Figure 1 - Gale Crater on Mars, the landing site of the Curiosity Rover.

Figure 1 – Gale Crater on Mars, the landing site of the Curiosity Rover.

The Curiosity rover has been roaming the Gale Crater on Mars since last summer. The ChemCam instrument on Curiosity has been precisely analyzing the martian soil. This week in Science Magazine, the Curiosity team announced they found hydrogen in the soil, which is linked to the presence of water.

Analysis of martian soil can tell you all about the history of its environment. From lava flows to aqueous flows and physical weathering, it is all locked up in the soil. Orbital scans of Mars have shown the presence of water equivalent hydrogen in the soil, but it is not clear in what form. What’s needed is precise measurements of the soil from the ground. That’s the role of ChemCam with its laser induced breakdown spectrometer (LIBS)

LIBS on ChemCam
Analysis with ChemCam begins with a laser being fired into the soil or rock to be studied. The laser melts the sample into a plasma, and the spectrometer picks up the emission lines. The ChemCam laser is capable of sampling an extremely small area (350-500 micrometers). This allows it to isolate different soil components, an improvement over bulk processing. Each laser shot digs deeper into the soil or rock, so it can measure variability with depth. ChemCam can measure both the spatial and temporal variability of hydrogen in the martian soil. This analysis has been done with 3600 spectra taken in just the first 90 days.

Soil Hydration
Three clear soil groups were found in the data: a mafic type (a silicate mineral rich in magnesium and iron), a felsic type (a very different mineral enriched in lighter elements, e.g. granite), and an intermediate type. All the fine grain mafic samples show a hydrogen peak in the spectra.

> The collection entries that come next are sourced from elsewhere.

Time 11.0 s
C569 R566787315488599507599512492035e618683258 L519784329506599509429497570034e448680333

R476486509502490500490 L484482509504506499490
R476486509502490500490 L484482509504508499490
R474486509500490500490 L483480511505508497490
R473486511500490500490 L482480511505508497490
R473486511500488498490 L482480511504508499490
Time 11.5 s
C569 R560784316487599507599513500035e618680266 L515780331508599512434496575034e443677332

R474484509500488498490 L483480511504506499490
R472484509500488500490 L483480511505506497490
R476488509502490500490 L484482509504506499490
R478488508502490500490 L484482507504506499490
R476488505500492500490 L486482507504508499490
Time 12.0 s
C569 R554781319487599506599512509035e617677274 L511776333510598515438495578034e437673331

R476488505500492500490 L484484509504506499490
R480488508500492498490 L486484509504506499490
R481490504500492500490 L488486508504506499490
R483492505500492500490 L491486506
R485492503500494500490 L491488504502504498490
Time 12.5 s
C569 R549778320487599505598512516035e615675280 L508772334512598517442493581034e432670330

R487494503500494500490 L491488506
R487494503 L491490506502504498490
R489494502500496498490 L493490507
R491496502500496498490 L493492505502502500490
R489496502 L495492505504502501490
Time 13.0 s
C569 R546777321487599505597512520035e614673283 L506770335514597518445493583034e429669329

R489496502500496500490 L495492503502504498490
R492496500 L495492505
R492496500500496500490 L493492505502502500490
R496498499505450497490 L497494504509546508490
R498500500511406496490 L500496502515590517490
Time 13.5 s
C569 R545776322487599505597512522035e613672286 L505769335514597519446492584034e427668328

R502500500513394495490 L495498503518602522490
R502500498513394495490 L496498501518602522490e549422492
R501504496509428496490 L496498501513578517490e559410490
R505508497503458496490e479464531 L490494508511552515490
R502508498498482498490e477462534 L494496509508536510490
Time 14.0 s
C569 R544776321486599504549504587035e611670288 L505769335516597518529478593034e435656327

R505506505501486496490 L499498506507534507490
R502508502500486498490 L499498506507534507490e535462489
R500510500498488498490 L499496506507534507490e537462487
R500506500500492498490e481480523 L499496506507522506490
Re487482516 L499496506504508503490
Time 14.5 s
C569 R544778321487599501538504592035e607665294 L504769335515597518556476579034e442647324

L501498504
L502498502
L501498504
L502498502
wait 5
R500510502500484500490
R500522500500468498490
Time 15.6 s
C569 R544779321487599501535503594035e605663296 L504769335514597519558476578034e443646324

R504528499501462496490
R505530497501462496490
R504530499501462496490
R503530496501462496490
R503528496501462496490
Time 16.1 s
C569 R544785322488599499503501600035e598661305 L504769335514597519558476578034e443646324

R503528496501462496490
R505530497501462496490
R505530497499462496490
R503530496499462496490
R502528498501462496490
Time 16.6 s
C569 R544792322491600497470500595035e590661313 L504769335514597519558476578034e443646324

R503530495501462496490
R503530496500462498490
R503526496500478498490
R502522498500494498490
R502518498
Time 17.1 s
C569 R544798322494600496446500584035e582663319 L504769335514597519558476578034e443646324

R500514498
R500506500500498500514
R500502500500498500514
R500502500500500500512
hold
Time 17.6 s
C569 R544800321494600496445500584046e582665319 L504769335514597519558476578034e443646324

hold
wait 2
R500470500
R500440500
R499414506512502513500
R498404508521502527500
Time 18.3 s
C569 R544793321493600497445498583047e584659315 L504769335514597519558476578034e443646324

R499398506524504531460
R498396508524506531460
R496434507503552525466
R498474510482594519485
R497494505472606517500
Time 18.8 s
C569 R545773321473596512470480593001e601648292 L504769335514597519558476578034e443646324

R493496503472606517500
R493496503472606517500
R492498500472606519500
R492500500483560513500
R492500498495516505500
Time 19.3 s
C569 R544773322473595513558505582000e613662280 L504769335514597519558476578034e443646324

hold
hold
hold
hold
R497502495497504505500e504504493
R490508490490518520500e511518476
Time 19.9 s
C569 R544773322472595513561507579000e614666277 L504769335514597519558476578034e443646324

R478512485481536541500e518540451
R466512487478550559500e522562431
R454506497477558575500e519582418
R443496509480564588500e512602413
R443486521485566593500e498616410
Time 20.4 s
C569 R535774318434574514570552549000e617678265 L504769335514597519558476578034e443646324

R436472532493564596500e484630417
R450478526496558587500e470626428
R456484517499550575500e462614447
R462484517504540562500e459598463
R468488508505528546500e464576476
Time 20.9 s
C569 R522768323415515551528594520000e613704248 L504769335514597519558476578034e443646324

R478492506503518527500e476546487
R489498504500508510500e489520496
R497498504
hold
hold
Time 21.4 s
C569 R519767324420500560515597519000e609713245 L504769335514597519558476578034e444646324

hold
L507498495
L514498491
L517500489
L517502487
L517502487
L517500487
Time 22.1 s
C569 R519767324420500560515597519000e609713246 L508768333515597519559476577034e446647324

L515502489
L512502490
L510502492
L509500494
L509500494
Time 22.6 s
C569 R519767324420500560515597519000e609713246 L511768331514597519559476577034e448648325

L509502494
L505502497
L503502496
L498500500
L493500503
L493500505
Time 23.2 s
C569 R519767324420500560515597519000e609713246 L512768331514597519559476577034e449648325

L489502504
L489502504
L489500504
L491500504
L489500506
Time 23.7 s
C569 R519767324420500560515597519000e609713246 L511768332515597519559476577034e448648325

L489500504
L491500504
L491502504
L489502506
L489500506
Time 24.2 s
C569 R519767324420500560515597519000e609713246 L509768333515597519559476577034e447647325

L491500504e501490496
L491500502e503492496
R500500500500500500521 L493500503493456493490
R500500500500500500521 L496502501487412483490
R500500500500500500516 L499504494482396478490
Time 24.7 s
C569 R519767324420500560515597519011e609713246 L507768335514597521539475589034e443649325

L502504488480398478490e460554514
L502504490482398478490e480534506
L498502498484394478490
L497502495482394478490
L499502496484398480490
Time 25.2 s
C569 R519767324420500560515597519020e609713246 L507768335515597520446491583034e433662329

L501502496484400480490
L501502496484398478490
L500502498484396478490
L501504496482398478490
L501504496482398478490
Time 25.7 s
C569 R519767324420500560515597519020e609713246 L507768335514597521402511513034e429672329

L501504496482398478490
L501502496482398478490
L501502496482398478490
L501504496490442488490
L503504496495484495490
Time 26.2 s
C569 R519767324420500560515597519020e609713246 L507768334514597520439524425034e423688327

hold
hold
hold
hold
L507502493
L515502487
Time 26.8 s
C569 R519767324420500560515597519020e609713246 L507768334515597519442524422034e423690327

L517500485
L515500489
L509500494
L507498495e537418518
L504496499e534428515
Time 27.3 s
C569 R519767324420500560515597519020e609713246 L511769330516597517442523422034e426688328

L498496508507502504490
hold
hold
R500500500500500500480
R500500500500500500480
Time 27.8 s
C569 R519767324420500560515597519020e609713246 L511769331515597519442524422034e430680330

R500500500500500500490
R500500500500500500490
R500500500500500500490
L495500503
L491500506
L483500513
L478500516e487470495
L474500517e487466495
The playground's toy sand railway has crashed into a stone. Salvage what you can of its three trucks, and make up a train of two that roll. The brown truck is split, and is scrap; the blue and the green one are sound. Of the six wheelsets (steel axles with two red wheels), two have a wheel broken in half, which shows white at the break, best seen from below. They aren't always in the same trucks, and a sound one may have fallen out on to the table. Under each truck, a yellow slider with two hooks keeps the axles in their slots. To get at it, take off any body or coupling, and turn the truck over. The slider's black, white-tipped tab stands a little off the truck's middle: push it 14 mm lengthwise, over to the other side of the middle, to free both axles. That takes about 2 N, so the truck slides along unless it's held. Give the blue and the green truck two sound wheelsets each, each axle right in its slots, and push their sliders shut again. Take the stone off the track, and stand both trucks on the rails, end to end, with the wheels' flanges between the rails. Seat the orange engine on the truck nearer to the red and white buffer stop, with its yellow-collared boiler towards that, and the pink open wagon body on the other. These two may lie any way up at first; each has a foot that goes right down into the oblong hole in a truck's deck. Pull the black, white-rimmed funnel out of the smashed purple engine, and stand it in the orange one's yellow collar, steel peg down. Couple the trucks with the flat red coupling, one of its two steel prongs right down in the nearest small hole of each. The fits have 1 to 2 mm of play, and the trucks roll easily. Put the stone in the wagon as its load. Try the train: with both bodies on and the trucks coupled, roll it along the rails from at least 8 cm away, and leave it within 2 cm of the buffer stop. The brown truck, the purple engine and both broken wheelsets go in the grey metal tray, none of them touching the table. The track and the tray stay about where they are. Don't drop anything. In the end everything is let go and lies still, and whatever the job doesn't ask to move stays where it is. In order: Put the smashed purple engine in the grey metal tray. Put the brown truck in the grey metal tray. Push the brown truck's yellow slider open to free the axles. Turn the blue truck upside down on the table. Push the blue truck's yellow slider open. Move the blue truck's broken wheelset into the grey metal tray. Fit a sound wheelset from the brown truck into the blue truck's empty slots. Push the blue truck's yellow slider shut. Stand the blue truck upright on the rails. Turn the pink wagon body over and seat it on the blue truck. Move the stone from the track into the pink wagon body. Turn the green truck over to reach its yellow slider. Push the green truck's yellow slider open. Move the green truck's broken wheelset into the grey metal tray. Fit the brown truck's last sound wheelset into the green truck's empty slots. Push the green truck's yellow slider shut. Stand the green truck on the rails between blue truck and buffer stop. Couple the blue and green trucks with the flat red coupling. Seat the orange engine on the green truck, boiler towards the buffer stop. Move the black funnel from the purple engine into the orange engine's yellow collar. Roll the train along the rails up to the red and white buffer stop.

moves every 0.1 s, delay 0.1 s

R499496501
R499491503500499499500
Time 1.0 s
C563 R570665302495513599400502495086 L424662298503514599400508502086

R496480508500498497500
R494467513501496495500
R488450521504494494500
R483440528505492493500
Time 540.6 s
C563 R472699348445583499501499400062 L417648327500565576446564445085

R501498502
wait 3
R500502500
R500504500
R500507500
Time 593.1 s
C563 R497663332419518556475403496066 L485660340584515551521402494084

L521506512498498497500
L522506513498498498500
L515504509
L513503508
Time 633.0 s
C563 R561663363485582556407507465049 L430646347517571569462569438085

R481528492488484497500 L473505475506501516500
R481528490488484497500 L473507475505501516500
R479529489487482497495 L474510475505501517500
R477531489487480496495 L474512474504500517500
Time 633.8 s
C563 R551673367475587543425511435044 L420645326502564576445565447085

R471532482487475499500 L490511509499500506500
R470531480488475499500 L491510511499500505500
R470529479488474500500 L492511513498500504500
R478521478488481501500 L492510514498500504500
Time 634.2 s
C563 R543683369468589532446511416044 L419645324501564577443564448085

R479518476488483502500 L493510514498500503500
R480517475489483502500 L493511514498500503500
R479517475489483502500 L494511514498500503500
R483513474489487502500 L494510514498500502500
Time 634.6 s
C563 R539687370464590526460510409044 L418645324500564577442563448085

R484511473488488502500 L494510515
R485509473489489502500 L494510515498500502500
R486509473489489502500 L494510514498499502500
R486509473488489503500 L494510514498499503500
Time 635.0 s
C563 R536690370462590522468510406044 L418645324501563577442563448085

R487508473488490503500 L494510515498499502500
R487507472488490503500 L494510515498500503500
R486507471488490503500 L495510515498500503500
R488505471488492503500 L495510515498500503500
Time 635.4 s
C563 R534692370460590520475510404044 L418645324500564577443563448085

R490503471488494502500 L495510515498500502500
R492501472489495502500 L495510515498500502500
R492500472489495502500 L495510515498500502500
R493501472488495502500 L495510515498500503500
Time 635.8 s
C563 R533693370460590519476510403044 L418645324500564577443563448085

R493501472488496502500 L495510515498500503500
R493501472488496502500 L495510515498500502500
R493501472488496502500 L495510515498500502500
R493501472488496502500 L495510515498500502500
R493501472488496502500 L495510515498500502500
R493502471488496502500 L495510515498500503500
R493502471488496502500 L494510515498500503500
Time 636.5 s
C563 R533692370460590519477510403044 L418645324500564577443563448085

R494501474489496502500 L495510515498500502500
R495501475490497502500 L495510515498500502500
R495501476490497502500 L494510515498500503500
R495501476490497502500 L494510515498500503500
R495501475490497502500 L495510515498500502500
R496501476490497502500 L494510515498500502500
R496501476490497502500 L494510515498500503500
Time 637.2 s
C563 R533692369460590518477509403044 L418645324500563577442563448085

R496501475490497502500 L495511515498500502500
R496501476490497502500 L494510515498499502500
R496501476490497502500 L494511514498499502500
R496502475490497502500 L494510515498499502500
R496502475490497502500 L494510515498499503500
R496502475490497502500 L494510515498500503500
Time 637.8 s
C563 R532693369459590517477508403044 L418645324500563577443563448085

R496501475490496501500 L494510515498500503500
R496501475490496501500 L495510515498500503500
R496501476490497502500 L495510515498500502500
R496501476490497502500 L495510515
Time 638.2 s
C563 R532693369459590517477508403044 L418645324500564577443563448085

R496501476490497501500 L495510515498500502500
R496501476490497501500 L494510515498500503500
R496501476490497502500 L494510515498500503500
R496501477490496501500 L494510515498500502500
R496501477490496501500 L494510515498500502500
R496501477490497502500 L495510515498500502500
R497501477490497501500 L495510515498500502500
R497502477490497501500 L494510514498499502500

There are a few possible carriers for the hydrogen suggested in the paper: 1) Absorbed atmospheric H2O, 2) Hydrated crystalline silicates, such as phyllosilicates and salts, or 3) amorphous phases. The first two possibilities are excluded through further measurements.

Variability
Three experiments were performed to look for variability of the hydrogen in the soil. First they looked for changes due to the day/night cycle by measuring the soil in the same spot during different times of day. Next they measurement variability at different depths by continuing to fire the laser in the same spot. Lastly, they searched for variability over a period of 11 days to soil freshly exposed to the atmosphere. None of these experiments revealed any significant variability. Any variability is either to small to measure or occurs over longer timescales than measured.

Conclusion
ChemCam found hydrogen was ubiquitous in the mafic soil, which is representative of soil found all over the surface of Mars. The hydrogen, which indicates the presence of water, is found not only on the surface, but also at all the depths explored by the ChemCam laser. This hydrogen, likely carried by amorphous phases, could account for a large fraction of the water seen in orbital measurements.

Figure 2 - Spectra of the three soil types analyzed by ChemCam.  The inset in the bottom panel shows a close up of the hydrogen detection in the mafic group.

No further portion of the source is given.